The post is triggered by me using rather old PLA spool (PRC brand - CoLiDo; that I marked 2015, meaning I purchased it in 2015, there is no production data anywhere so maybe it's 2015, maybe even older). The spool was unopened, properly vacuum sealed, vacuum was unbroken as the foil was under tension and I hear the hissing when I opened it, big silika gel package inside... so all "ok", just old date of manufacturing. Directly from the bag I put it into dry box, heated the box for PLA and let it sit there for 5 hours before I start using it... and the behavior is more/less as expected, it prints "ok", tad more stringing than fresh PLA but taking into account this is colido and not some fancy brand that might be unrelated... what is the problem is filament breaking.
Looks like the piece of the filament that is out of the dry box breaks on it's own without any external force. If I feed the filament directly from the drybox (using eBOX in this case) it works ok, print finish and after 3-4 hours I hear a pop.
I have short piece of 6mm PTFE tube going from eBOX to a filament monitor and a longer ~40cm piece of 6mm PTFE tube from filament monitor to the extruder. Few hours after print finish a pop/cracking sound can be heard (sometimes it is not audible at all) and you can see that filament inside the PTFE tube, usually in the short piece that's fixed, between eBOX and filament monitor (filament monitor is fixed) closed to the filament monitor broke. Few times filament snapped at 5-6 places in the same time (inside extruder, 2x inside longer ptfe tube, 2x inside short fixed ptfe tube and just at the point of exit from eBOX) ... All this happens when filament is not moving, just sitting there. Not while filament is still warm from the box, but after it cools down. eBOX temp for PLA is 50C (actually it's more like 40-45C as the thin plastic is not a serious insulator but the temp of the heater inside is 50C)
So the question - how are you handling old filament? Especially PLA and TPU as PP/PE/ABS/HIPS/PETG/PC/PA are not behaving like this in my experience, they do print "uglier" but do not "self break". Normally I don't use old filament at all, but there are "special circumstances" like e.g. now is hard to get any PLA locally as shops did not import new batch and whatever they had was used up (so many ppl printing these shields and masks and.. and many of the shops gave a huge amount of PLA for free for purpose of printing shields and masks)

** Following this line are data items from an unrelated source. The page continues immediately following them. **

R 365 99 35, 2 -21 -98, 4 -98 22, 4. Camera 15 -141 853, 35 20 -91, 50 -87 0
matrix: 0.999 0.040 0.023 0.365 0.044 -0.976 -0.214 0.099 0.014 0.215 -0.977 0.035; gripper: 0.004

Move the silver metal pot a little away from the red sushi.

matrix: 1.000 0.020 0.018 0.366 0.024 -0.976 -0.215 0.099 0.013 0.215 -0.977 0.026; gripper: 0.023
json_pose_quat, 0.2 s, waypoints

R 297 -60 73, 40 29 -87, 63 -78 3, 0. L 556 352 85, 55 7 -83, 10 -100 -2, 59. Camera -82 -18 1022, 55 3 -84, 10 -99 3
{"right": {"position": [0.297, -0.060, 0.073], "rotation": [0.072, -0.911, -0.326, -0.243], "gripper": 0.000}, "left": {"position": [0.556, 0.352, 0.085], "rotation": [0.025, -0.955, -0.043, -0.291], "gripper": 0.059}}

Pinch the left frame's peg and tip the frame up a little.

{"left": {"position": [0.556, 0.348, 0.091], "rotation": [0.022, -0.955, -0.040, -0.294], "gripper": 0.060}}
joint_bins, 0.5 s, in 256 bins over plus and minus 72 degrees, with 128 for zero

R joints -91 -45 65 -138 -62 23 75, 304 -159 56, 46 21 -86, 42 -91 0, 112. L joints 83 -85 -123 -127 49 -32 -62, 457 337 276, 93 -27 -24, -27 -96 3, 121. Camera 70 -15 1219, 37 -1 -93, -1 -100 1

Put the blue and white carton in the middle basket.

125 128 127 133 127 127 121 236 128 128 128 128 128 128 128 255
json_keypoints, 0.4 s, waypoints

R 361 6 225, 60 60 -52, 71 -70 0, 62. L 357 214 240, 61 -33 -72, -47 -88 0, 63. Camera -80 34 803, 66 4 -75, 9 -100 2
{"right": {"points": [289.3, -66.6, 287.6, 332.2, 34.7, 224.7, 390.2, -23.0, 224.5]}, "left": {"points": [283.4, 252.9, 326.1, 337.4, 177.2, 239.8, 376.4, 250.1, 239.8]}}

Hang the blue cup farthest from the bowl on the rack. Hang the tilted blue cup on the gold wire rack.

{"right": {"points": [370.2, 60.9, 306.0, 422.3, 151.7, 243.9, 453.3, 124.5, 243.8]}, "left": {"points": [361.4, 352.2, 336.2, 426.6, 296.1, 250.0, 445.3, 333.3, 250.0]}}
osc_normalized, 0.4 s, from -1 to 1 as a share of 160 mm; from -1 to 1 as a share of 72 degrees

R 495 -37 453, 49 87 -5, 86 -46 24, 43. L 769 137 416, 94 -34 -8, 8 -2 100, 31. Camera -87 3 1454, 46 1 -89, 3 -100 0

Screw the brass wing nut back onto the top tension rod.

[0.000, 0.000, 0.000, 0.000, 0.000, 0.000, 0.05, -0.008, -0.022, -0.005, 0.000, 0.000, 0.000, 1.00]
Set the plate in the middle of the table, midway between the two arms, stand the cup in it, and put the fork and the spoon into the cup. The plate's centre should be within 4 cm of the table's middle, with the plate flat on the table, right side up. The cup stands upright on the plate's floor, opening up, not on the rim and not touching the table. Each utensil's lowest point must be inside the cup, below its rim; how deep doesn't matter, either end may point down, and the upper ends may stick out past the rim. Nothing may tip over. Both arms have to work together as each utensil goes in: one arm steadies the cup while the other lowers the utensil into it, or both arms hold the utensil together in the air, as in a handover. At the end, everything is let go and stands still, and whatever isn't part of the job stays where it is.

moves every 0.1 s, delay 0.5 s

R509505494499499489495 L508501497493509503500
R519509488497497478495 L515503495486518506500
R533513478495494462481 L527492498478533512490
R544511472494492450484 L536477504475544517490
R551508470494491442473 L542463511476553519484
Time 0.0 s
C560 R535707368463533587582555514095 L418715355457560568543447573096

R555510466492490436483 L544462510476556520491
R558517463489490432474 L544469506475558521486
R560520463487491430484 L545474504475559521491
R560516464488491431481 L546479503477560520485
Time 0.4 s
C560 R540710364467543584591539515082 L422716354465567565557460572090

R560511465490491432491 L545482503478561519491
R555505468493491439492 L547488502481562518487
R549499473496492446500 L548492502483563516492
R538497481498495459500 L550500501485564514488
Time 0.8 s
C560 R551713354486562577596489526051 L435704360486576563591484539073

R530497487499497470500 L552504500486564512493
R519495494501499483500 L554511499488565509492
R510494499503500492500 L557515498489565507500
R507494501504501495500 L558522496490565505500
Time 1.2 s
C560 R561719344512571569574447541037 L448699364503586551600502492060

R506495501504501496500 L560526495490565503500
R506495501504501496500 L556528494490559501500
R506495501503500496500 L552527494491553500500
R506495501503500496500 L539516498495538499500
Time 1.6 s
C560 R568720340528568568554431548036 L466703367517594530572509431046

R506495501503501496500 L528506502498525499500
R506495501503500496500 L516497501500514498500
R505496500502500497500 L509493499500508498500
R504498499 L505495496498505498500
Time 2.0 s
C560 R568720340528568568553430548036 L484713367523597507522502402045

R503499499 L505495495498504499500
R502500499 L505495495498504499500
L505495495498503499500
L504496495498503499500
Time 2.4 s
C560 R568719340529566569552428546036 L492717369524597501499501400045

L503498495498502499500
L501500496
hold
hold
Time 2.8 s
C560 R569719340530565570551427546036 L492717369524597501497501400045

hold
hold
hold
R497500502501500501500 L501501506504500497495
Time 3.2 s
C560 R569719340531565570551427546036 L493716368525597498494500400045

Second question is about wth is going on here at all. We mostly accepted that "old filament is not good for printing" but WHY ?! How come old filament becomes brittle and crumbly (I have some old "soft PLA from orbitech" that you cannot touch, if you touch it it breaks into hundreds of pieces, heating, moisturing, drying, nothing helps ... now it is almost 10 years old but .. it is this thing - https://youtu.be/DPW1QP5_Dao note, that's not TPU, it is PLA!)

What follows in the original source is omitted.